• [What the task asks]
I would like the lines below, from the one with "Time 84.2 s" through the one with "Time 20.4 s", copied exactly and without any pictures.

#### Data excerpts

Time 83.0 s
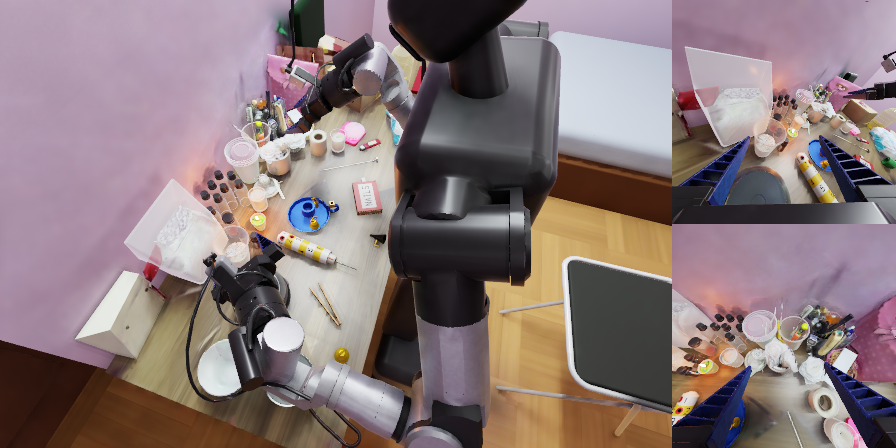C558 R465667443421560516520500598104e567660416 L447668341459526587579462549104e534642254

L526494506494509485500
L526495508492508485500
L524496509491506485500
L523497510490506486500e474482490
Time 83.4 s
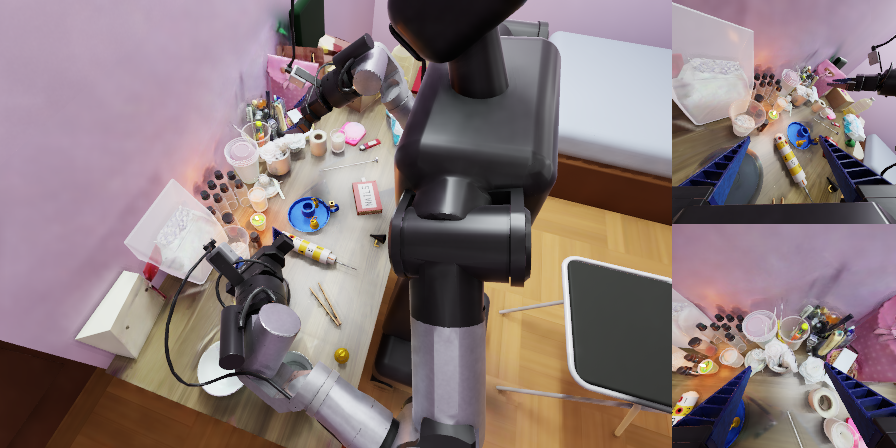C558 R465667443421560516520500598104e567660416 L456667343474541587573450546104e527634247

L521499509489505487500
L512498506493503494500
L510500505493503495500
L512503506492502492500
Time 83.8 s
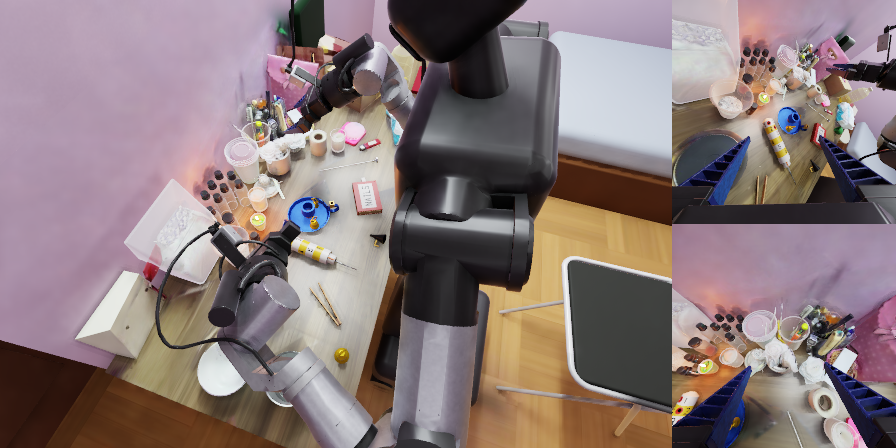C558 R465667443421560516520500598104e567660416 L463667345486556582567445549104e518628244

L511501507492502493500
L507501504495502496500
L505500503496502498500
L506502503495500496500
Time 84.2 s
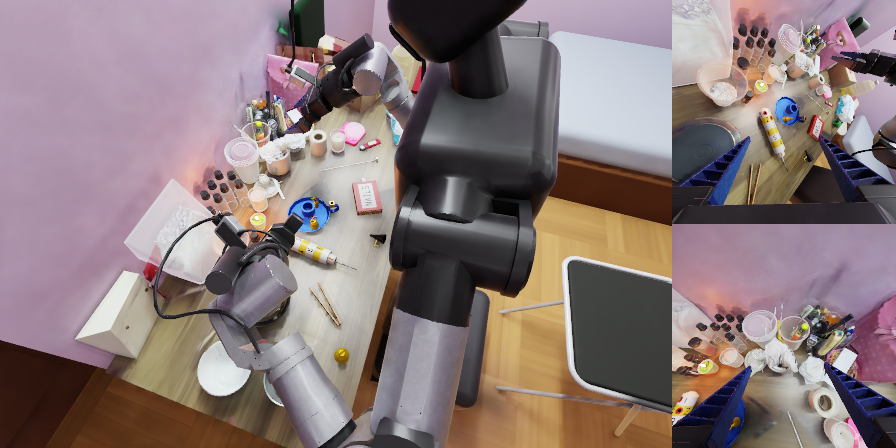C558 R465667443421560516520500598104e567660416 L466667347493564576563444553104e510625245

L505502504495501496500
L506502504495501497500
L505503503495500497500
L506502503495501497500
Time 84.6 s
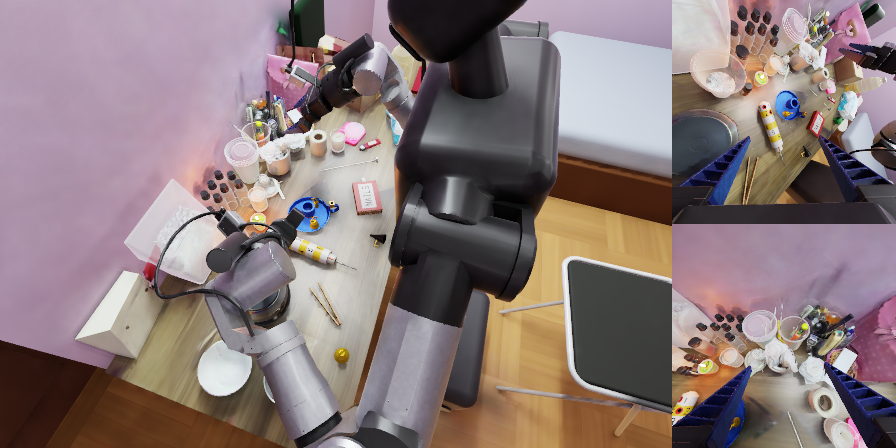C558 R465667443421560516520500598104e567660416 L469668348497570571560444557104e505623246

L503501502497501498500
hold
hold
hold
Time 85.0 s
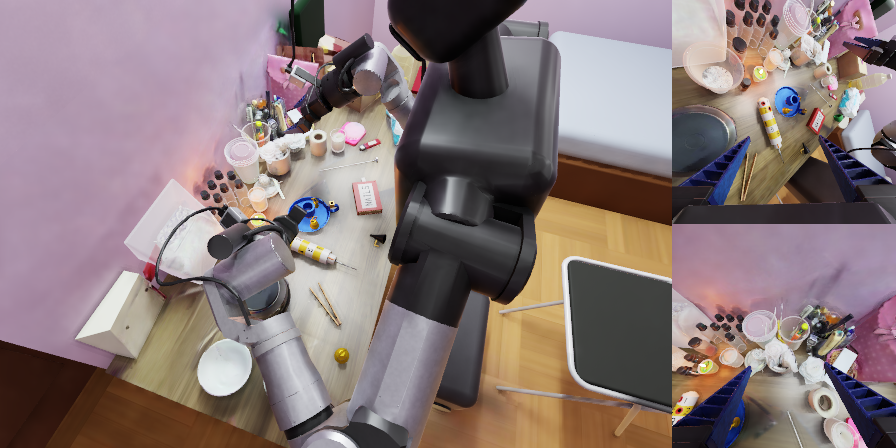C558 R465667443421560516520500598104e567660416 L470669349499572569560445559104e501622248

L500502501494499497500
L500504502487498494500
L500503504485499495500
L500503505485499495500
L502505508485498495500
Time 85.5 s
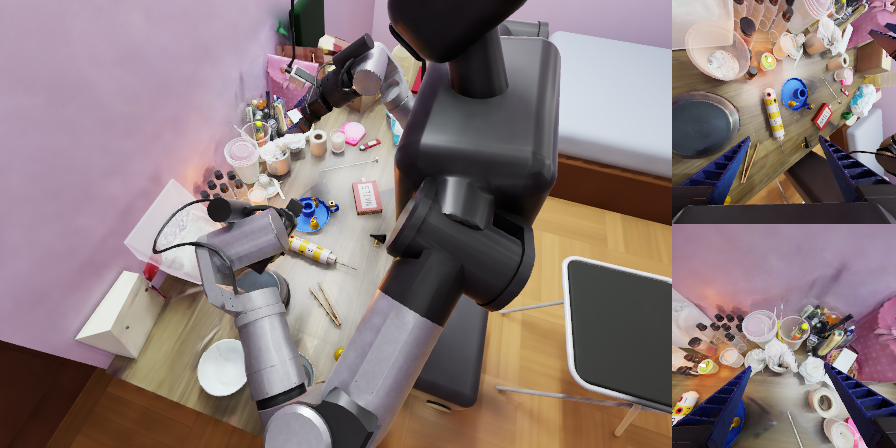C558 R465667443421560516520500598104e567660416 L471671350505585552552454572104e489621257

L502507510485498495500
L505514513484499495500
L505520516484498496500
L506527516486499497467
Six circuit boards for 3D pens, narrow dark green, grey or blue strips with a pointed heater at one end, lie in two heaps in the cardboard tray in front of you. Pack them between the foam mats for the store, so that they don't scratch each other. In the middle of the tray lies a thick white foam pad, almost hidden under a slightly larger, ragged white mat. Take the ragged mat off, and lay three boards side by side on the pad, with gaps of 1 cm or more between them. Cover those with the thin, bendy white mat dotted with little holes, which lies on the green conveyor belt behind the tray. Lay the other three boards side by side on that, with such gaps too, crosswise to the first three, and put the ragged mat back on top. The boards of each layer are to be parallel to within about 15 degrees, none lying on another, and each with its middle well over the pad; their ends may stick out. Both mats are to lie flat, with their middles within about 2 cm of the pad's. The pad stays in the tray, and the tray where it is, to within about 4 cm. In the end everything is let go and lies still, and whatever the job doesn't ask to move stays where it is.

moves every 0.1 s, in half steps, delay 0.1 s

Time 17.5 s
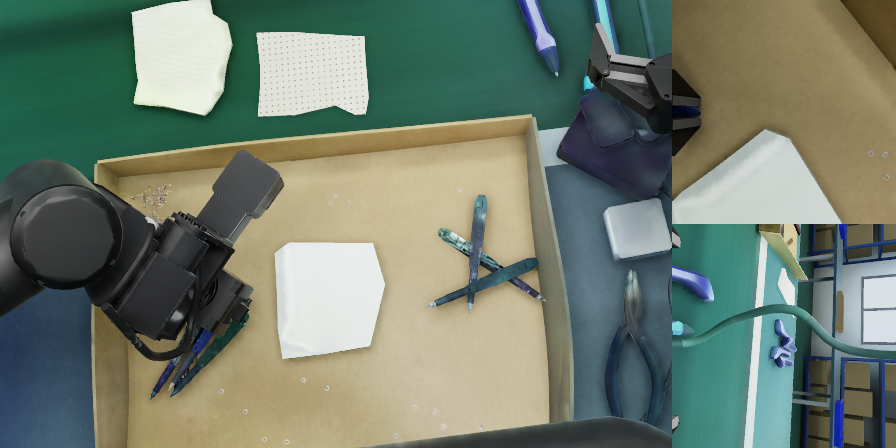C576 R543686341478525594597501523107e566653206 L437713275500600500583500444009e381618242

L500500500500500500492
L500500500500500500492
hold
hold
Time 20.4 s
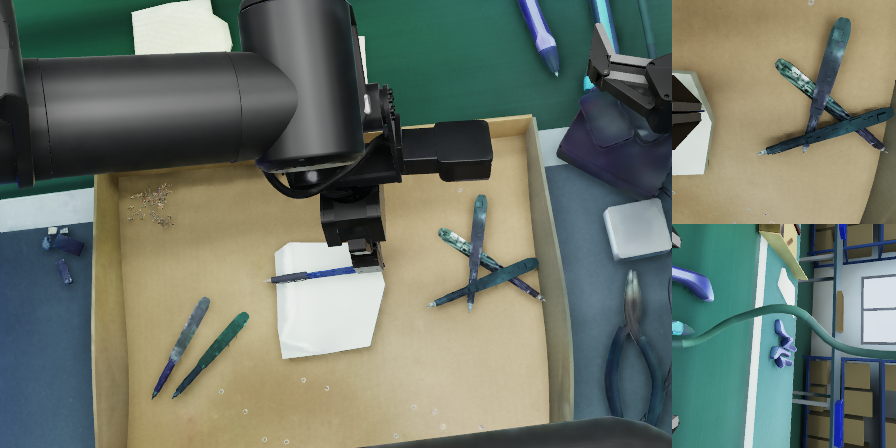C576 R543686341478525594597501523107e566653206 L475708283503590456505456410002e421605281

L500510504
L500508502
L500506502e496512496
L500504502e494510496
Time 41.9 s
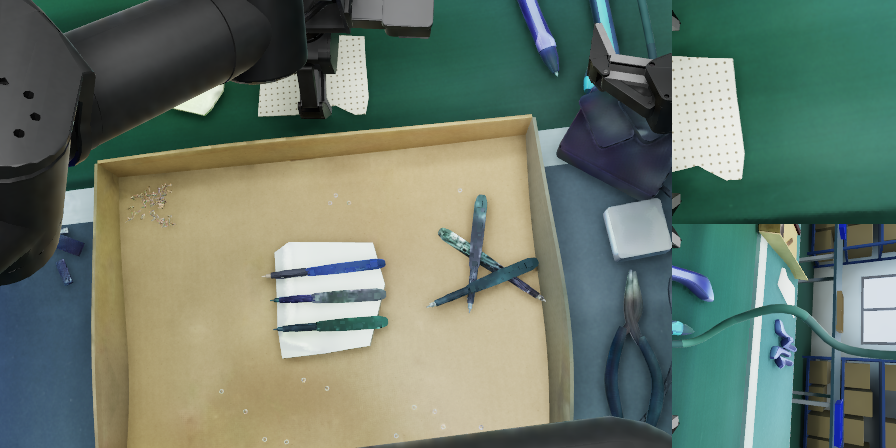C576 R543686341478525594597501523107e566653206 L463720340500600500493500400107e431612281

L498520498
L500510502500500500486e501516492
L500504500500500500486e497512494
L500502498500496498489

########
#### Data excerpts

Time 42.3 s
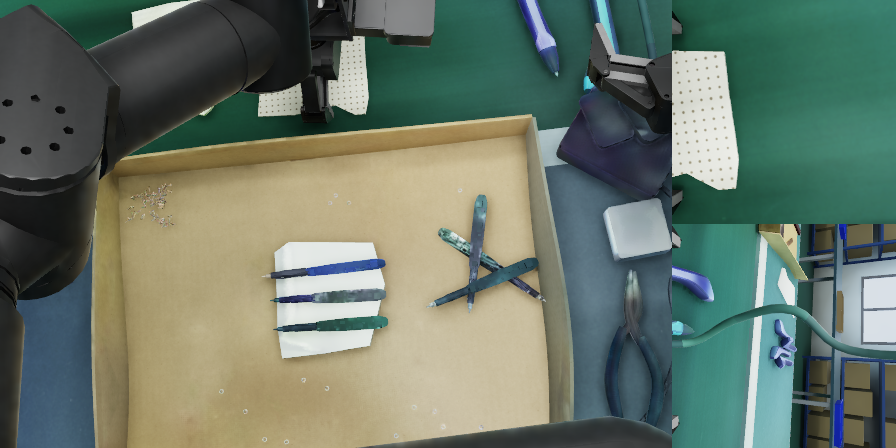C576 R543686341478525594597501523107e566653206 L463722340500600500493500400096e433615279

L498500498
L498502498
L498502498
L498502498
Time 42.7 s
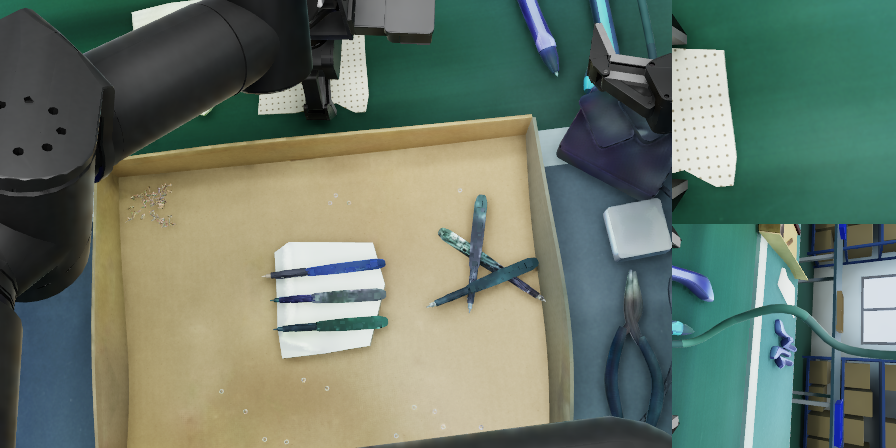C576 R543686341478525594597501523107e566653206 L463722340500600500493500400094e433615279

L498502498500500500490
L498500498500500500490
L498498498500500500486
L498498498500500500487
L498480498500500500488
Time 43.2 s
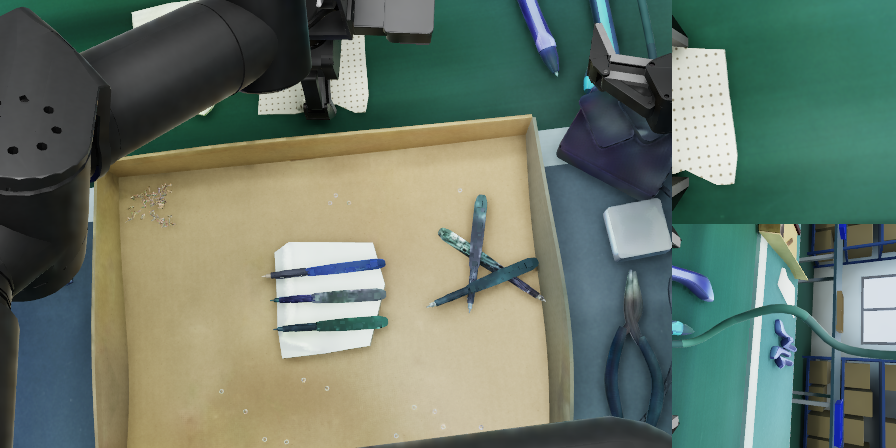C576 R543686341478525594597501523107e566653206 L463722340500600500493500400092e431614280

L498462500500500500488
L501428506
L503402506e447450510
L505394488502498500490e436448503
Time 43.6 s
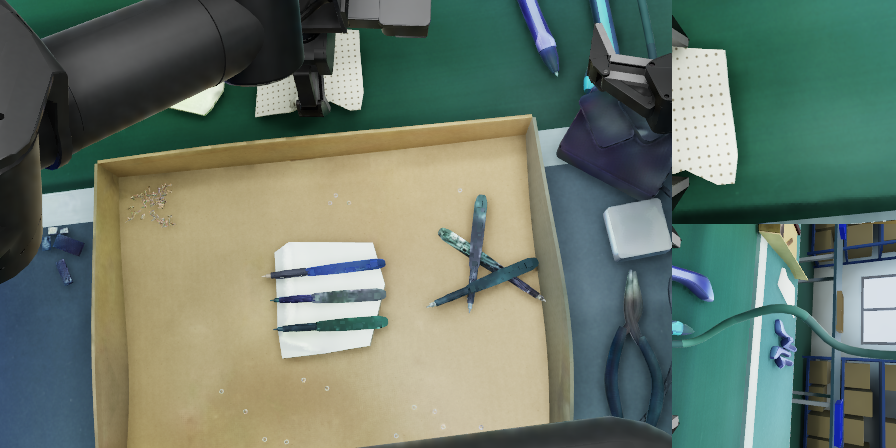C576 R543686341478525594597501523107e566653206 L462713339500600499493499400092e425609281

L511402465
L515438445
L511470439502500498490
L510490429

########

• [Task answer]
Time 84.2 s
C558 R465667443421560516520500598104e567660416 L466667347493564576563444553104e510625245

L505502504495501496500
L506502504495501497500
L505503503495500497500
L506502503495501497500
Time 84.6 s
C558 R465667443421560516520500598104e567660416 L469668348497570571560444557104e505623246

L503501502497501498500
hold
hold
hold
Time 85.0 s
C558 R465667443421560516520500598104e567660416 L470669349499572569560445559104e501622248

L500502501494499497500
L500504502487498494500
L500503504485499495500
L500503505485499495500
L502505508485498495500
Time 85.5 s
C558 R465667443421560516520500598104e567660416 L471671350505585552552454572104e489621257

L502507510485498495500
L505514513484499495500
L505520516484498496500
L506527516486499497467
Six circuit boards for 3D pens, narrow dark green, grey or blue strips with a pointed heater at one end, lie in two heaps in the cardboard tray in front of you. Pack them between the foam mats for the store, so that they don't scratch each other. In the middle of the tray lies a thick white foam pad, almost hidden under a slightly larger, ragged white mat. Take the ragged mat off, and lay three boards side by side on the pad, with gaps of 1 cm or more between them. Cover those with the thin, bendy white mat dotted with little holes, which lies on the green conveyor belt behind the tray. Lay the other three boards side by side on that, with such gaps too, crosswise to the first three, and put the ragged mat back on top. The boards of each layer are to be parallel to within about 15 degrees, none lying on another, and each with its middle well over the pad; their ends may stick out. Both mats are to lie flat, with their middles within about 2 cm of the pad's. The pad stays in the tray, and the tray where it is, to within about 4 cm. In the end everything is let go and lies still, and whatever the job doesn't ask to move stays where it is.

moves every 0.1 s, in half steps, delay 0.1 s

Time 17.5 s
C576 R543686341478525594597501523107e566653206 L437713275500600500583500444009e381618242

L500500500500500500492
L500500500500500500492
hold
hold
Time 20.4 s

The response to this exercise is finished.